Findings: How the community experiences the Covid-19 pandemic
The P-FIM activities have revealed that communities understand the threat of the Covid-19 pandemic and the necessity of preventive measures. However, many in the community are traumatised by recurrent epidemics. Measures such as social distancing and closure of public places (churches, schools) and borders have had a massive impact on people’s life. Many people have lost their sources of income (cross-border markets and trading, bars, restaurants, etc.), prices have increased dramatically and access to products of basic need have become difficult. To cope with the challenges, people are increasingly investing in field work and raising livestock, while striving to reduce unnecessary expenditures. The closure of churches and religious places has affected people who turn to spirituality or religion as a coping mechanism. Many members of the community are also worried about uncontrolled border crossing by truck drivers from mining companies as well as the impact of the massive population displacement, in relation to the Djugu conflict (Ituri Province) in Eastern DRC.
Community-led response to the Covid-19 pandemic
As part of P-FIM activities, community members formulated messages to be used in public awareness campaigns.
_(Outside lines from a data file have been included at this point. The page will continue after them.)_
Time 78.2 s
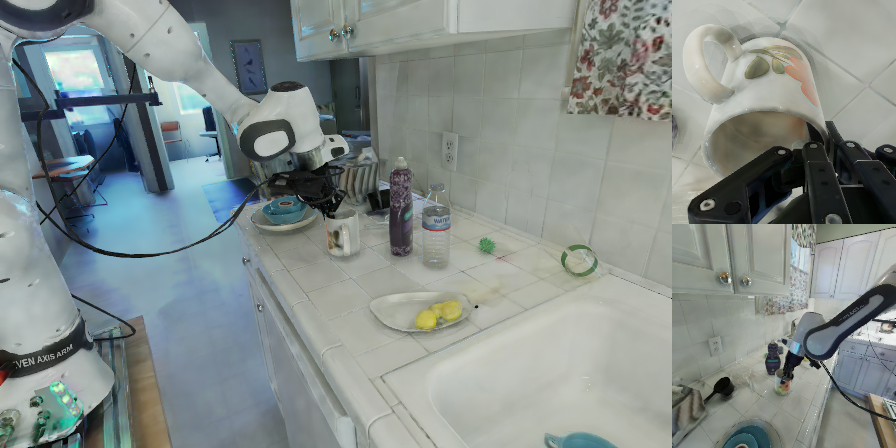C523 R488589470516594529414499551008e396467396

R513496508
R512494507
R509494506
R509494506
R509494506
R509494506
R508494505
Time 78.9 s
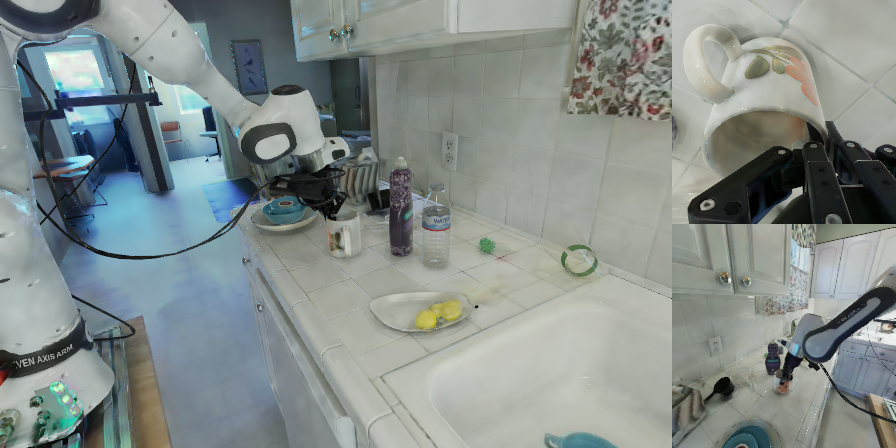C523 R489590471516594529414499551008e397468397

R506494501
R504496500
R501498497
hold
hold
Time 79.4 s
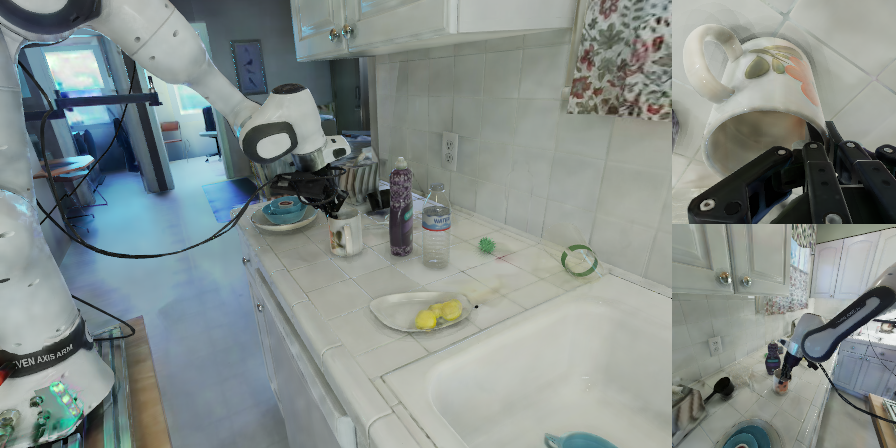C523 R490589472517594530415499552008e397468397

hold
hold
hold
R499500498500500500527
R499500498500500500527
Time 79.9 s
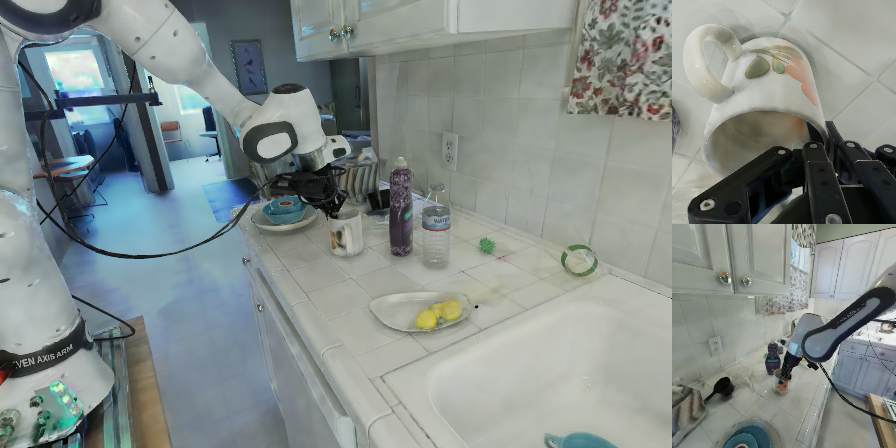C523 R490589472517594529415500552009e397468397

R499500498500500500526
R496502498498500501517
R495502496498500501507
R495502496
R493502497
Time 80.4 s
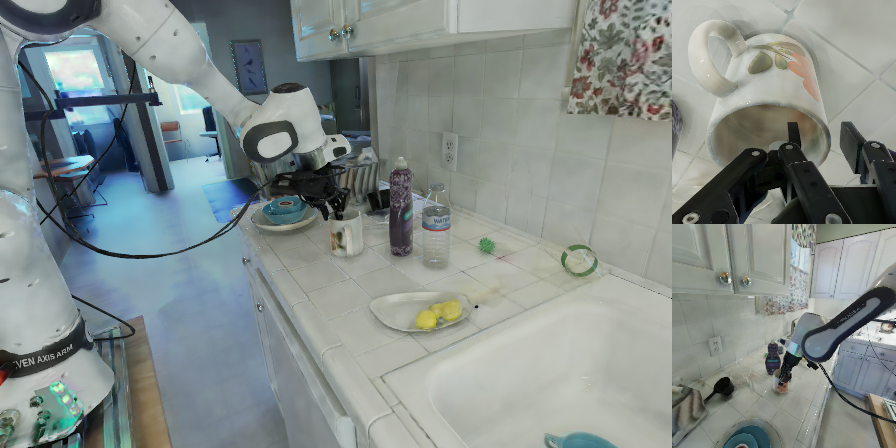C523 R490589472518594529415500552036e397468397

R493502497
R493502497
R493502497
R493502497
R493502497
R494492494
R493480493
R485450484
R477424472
Together, we developed necessary methods of dissemination.
Door-to-door sensibilization: Following the P-FIM sessions, the participants actively spread agreed upon prevention messages by doing door-to-door sensibilization activities.
Radio messaging: We organized interactive radio programs (so far 3 radio in Ariwara, Mahagi and Aru), in which participants shared their understanding of Covid-19 and the measures to fight this pandemic. These radio shows are recorded and aired weekly by the radio stations. In addition, the messages designed during the P-FIM sessions, were disseminated in the form of radio spots two times per day, in 9 languages (French, Lingala, Swahili, Kakwa, Kaliko, Lugbara, Ndo, Alur and Logo) and by two radio stations. Similarly, as a part of a wider community awareness program, the Covid-19 song is broadcast twice a day, by nine radio stations. The radio spots and programs have reached up to 1.2 million people.
Posters and leaflets: We have so far distributed 7,200 posters and leaflets with Covid-prevention messages; another 5,452 will be distributed in June and July 2020. The posters and leaflets include the awareness messages that were established during the P-FIM sessions and were further adapted to the official messages by the Ministry of Health. The participants of the P-FIM activities will be involved in the distribution of those materials.
Results and way forward
First results after P-FIM activities show that people are conscious about preventive measures and are adopting a beneficial behaviour. The community generally accept screening at entry points. A better understanding of the disease and prevention measures within the community so far helped to reduce the spread of rumours.
P-FIM enables to adapt the humanitarian response tailored to people’s need. The trust relationship gained through P-FIM sensitizes communities on the pandemic and prevention measures. However, not only to share one way, but to understand, how prevention measures can be better adapted to people’s context. Thus, we will continue to use P-FIM as an approach, in order to strengthen community engagement and ultimately improving social cohesion within the population.